Sébastien Ristori est analyste financier, diplômé d’un master en administration des entreprises, d’un MBA finance, certifié en finance par HEC Paris. Directeur du groupe Barnes Corse, enseignant en finance d’entreprise à l’Université de Corse et auteur aux éditions Ellipses, il publie « les clés de la finance d’entreprise » aux Éditions Ellipses, le 4ème tome d’une collection de 6 ouvrages en gestion. Ce livre est un mode d’emploi pour les dirigeants d’entreprise et les directeurs financiers.



Sébastien Ristori
Sébastien Ristori


- Vous publiez votre 4ème ouvrage. Que peut-on découvrir dans ce dernier livre ?
- "Les clés de la finance d’entreprise" proposent un programme complet d’un niveau Master 1 de grande école de commerce dans cette discipline. Un prochain ouvrage suivra sur la thématique de la finance approfondie. Cet ouvrage de bon niveau traite des fondamentaux comptables à maîtriser pour comprendre les opérations financières. Une seconde partie propose une méthodologie complète et éprouvée pour mener un diagnostic financier. Une troisième partie est consacrée à l’évaluation de société et des investissements puis une dernière partie présentent les titres financiers, les financements et les opérations de politiques financières de l’entreprise. L’ouvrage est conçu comme un guide pratique à tous ceux qui souhaitent approfondir leurs connaissances en finance, pour sortir du champ des seuls montants comptables et déterminer des valeurs financières.
 
- Quelle est la particularité des fonctions finance dans les entreprises ?
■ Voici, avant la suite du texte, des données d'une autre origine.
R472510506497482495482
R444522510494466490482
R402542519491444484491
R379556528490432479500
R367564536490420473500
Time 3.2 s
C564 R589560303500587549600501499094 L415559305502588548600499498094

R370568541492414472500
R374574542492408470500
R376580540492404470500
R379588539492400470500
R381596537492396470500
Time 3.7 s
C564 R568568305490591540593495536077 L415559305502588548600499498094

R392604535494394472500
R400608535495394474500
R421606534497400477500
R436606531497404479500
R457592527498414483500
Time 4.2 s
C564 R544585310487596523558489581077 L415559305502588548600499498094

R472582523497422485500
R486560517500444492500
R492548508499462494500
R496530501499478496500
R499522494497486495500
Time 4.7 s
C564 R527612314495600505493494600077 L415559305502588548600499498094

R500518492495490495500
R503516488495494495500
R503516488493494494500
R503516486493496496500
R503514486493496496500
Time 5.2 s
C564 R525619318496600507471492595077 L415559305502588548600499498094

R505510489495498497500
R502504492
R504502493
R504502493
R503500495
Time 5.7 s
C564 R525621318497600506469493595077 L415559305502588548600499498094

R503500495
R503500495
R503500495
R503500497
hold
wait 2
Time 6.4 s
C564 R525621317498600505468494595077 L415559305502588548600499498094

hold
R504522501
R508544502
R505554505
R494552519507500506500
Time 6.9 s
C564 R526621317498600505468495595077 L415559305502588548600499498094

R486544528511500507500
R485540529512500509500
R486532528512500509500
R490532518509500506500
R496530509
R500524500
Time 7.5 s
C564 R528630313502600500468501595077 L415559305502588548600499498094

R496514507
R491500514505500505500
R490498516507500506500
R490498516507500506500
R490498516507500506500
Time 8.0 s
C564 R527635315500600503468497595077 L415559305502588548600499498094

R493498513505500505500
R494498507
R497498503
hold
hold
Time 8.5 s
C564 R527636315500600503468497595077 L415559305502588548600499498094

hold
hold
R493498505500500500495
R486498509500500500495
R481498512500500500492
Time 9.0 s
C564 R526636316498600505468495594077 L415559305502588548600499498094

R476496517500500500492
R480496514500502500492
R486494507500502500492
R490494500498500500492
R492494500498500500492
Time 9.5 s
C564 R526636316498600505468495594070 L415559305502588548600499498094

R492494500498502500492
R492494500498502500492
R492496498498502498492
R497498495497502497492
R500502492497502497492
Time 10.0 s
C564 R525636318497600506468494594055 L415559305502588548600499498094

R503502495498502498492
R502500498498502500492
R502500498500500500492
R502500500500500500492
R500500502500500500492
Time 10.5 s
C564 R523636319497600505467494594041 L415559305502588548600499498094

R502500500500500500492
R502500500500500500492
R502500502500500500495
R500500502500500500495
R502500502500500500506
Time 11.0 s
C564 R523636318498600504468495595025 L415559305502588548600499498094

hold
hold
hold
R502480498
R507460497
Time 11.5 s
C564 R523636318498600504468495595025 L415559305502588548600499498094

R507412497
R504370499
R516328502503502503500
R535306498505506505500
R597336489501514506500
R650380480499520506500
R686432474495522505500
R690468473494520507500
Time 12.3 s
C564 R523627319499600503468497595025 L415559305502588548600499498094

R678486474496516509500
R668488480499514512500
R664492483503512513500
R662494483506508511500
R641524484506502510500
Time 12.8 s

- La fonction finance est au carrefour de toutes les autres disciplines de gestion, la comptabilité, les ressources humaines, le marketing, la négociation et le droit. Le financier d’entreprise doit détenir une forte vision d’ensemble de la stratégie de l’entreprise et est un co-pilote indispensable aux dirigeants d’entreprises. Il doit, à mon sens, n’avoir qu’une boussole : créer de la valeur pour l’entreprise.
 
- Comment crée-t-on de la valeur ?
- La valeur est le principe selon lequel une entreprise doit être valorisée à la hausse. Par construction, les actions détenues par les actionnaires voient leurs valeurs croître. C’est sur cette hausse de valeur qu’un actionnaire s’enrichit. Mais avant d’en arriver là, l’entreprise doit se concentrer sur d’autres types de valeur : tout d’abord, il faut créer de la valeur dans les produits et services que l’on propose, pour attirer et fidéliser un client. Ensuite, il faut créer de la valeur aux yeux de ses collaborateurs, pour continuer d’attirer des talents, pour assurer une productivité et une qualité des produits. Ensuite, si les résultats de l’entreprise sont supérieurs au taux de rendement généralement requis sur le secteur d’activité, l’entreprise délivrera de la valeur à ses actionnaires. Ce triptyque de la valeur est indissociable de la valeur globale de l’entreprise : le client, le collaborateur, l’actionnaire !
 
- La fonction finance a largement évolué, puisque désormais, on parle de finance verte ?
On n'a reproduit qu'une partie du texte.